What’s more, ordinary Ukrainians are volunteering for military service in what the county calls ATO—“anti-terrorist operations”—against Russian military might. Many are openly proud of their military service.

“We should be prepared to defend ourselves. We can beat Putin’s army in Ukraine,” Pavlo Zhebrivskiy, a Ukrainian politician and volunteer in the nation’s military, said in a written statement posted on-line by Euromaidan PR, a pro-Ukrainian organization that provides media information about the Ukrainian conflict to journalists.

“Our army is not what it was even one or two months ago,” Zhebrivskiy wrote. “The Ukrainian army has more combat experience and is more battle-ready to defend Ukraine together with the people of Ukraine. It will not be an easy ride for the Russian army in Ukraine if Russians and Russian-backed separatists start an offensive.”

Even if Putin faces political risks from these factors, some might ask who or what an autocrat has to fear.

After all, Putin rules a post-Soviet Russia that no longer has a Supreme Soviet or Communist Party Soviet Union to enforce discipline, question authority or threaten to replace him.

“In Soviet times, there were clear distinctions between the policymakers and the security apparatus which enforced policy,” James Miller, managing editor of The Interpreter magazine, told War Is Boring. “Putin is former KGB and is turning his government into a cult of personality. The military-security apparatus is in charge of both making and enforcing policy. This is a serious threat.”

Miller said Putin wants to create a self-sufficient Russia that can project its military power both at home and abroad.

“Putin would like to send a message to Eastern Europe—join us or suffer the consequences,” Miller added. “Putin would like to send a message to revolutionaries in dictatorships, both in countries who are his allies—Syria, Lebanon and Iran—and also to his own territories that any revolution will be crushed and will only bring disaster.”

“Ultimately, Putin would like to do all of these things while convincing the Russian people that the West poses an existential threat which only he can counter.”

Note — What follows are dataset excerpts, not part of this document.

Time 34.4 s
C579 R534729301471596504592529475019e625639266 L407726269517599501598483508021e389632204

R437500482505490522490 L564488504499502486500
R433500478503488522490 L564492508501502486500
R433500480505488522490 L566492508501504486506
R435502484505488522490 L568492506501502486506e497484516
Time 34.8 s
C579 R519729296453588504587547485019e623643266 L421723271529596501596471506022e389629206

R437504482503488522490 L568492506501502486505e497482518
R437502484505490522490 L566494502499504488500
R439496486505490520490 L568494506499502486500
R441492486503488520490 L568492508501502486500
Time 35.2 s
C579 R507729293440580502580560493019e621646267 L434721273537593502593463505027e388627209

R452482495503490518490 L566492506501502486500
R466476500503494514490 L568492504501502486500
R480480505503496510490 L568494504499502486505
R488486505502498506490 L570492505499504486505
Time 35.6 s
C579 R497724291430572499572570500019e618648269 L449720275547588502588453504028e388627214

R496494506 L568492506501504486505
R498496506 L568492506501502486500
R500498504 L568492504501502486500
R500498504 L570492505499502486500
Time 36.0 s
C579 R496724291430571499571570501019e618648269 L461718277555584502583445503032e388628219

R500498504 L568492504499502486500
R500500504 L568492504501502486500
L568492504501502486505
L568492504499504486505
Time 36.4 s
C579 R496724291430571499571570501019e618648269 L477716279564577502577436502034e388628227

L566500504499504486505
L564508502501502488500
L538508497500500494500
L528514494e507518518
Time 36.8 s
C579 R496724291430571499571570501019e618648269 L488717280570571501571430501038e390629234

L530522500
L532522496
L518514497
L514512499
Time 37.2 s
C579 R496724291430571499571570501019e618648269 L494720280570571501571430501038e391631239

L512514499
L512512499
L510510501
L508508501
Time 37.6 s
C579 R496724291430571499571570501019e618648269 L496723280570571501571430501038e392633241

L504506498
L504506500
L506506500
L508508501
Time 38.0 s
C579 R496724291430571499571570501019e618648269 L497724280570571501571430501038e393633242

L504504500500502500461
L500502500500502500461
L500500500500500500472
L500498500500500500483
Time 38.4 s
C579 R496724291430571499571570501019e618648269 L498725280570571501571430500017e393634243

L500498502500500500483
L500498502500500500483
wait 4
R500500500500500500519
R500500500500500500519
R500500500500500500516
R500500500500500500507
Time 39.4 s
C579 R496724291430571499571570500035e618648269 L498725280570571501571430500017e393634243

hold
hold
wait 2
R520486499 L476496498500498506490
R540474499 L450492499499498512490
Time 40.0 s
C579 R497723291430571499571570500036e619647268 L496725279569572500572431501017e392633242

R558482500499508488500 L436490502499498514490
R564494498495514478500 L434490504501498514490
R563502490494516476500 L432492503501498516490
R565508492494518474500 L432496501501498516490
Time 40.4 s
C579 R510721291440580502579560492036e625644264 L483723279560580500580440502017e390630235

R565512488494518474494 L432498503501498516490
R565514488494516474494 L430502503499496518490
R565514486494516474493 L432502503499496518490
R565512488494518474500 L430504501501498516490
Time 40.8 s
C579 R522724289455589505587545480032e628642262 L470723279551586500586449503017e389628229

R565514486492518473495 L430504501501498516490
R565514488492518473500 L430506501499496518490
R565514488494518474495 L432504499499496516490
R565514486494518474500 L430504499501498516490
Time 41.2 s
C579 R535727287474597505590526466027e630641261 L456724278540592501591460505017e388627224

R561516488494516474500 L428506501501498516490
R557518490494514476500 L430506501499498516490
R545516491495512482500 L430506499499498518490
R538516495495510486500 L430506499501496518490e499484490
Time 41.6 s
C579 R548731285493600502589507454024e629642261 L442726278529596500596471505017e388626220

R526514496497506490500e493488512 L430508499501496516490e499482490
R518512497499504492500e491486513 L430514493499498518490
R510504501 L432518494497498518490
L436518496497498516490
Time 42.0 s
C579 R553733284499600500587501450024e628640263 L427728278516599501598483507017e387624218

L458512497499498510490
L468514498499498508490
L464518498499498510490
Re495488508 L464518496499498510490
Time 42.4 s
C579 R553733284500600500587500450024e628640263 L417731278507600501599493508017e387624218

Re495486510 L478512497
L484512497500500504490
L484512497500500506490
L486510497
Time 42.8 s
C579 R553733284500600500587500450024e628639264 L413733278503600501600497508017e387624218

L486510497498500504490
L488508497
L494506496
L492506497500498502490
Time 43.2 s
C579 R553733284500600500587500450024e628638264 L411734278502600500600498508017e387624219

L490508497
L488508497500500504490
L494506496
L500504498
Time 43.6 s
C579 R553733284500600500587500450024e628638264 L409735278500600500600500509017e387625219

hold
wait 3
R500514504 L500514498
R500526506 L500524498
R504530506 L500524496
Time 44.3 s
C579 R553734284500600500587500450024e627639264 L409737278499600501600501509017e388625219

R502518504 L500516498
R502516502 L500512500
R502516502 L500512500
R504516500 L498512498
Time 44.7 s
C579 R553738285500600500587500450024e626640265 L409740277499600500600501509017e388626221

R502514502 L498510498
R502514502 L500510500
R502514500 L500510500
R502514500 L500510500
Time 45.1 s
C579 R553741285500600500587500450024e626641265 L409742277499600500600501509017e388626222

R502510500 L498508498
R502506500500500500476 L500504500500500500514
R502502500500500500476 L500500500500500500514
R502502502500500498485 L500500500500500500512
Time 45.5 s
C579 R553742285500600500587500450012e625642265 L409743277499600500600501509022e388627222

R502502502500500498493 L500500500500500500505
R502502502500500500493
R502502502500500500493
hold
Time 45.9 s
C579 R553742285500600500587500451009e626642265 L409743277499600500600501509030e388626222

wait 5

Instead, some members of the Russian military are showing signs of resistance against Putin’s costly Ukraine adventure.

Miller said stories are appearing in what remains of the independent Russian press and on social media, indicating some soldiers are refusing orders to fight in Ukraine.

On Nov. 14, the independent Russian-language publication New Region reported that 250 Russian Army conscripts in Rostov refused to resign from the army and then sign the paperwork that would make them contract soldiers with orders for Donbass.

When the soldiers faced threats of losing their military benefits because of their refusal, parents of some of the conscripts took the soldiers’ case all the way to the Russian ministry of defense—and won.

Some Russian soldiers with orders for the Ukraine are even wounding themselves during training to avoid deployment, Miller said.

Contract soldiers as well as special operators such as Spetsnaz and GRU—the Russian army intelligence directorate—are important parts of Moscow’smaskirovka strategy, which counts on secrecy, denial and deception. The Kremlin steadfastly denies that any Russian soldiers are in eastern Ukraine at Moscow’s behest.

But Russia’s secret soldiers could be losing enthusiasm for the Ukraine war—an attitude at odds with the propaganda coming out of Moscow.